Results and discussion

UV–Vis spectroscopy

Figure 1 presents UV–Vis spectra of all samples. The ‘0 kGy’ label relates to nonirradiated reference sample.

Fig. 1
figure1

UV–Vis absorption of all tested samples

As can be seen in Fig. 1, changes that are possible to interpret occur in chromophores absorbing in the range 250–300 nm (Fig. 2) and 370–530 nm (Fig. 3). From the points of view changes in RME composition other ranges can be neglected or there are no observable changes.

Fig. 2
figure2

UV–Vis absorption of all tested samples in the range 250–300 nm

Fig. 3
figure3

UV–Vis absorption of all tested samples in the range 380–540 nm

Radiation in the wavelength range from 200 to 800 nm is absorbed mainly by double bond systems exist in non-saturated fatty acid methyl esters. They can include from several to over a dozen bonds, depending on the compound [25].

As shown in Fig. 2, for the samples irradiated by the smallest doses (from 0 to 10.5 kGy) there is no significant change in absorption curves. At higher doses, as the dose increases to 40.61 kGy, the absorption decreases and then remains at approximately the same level. In this region can be observed two maxima distinguished—the first at about 270–272 nm and the second at about 283–284 nm. Absorption in this range occurs due to the transfer of electrons from bonding π to antibonding π* orbitals in conjugated systems of several double bonds [25]. Unsaturated esters are probably responsible for the absorption, but it is also possible that pigments present in biodiesel are involved. Regardless of the actual explanation, it can be concluded that due to ionizing radiation a reduction in the number of double bond systems occurs.
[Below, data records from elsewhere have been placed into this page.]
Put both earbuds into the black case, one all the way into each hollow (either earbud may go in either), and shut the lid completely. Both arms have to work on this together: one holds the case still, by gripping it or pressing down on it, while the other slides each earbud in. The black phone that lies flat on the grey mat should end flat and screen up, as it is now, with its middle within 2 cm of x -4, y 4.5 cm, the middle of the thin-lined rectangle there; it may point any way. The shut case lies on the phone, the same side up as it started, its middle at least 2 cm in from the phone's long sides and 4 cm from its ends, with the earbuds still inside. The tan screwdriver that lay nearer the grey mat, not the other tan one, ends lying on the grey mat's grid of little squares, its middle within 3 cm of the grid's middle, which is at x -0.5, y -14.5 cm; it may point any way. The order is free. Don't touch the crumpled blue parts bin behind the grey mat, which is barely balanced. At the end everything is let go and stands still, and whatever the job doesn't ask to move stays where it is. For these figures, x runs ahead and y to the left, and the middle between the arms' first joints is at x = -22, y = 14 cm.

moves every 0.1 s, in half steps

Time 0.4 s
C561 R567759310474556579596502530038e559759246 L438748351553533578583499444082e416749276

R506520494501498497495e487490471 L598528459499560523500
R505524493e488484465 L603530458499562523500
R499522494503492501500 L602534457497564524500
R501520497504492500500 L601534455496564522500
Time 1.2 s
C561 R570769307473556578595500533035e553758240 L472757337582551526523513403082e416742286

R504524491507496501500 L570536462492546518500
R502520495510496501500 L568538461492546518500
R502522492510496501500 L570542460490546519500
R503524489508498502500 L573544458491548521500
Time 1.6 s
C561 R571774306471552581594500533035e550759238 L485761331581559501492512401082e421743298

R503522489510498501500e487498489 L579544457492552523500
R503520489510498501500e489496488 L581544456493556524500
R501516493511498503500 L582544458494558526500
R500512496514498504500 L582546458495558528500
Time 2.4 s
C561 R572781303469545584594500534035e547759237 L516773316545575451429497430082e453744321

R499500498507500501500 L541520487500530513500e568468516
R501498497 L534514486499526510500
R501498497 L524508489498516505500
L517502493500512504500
In the range 370–530 nm presented on Fig. 3 there are two very clear absorption maxima at the wavelengths of 450 nm and 485 nm. Conjugated with unsaturated bond systems exhibit absorption in visible light, e.g. β-carotene containing 11 double bonds has the absorption maximum at 445 nm [25]. Additionally, in this region can be observed absorption with maximum at 425 nm.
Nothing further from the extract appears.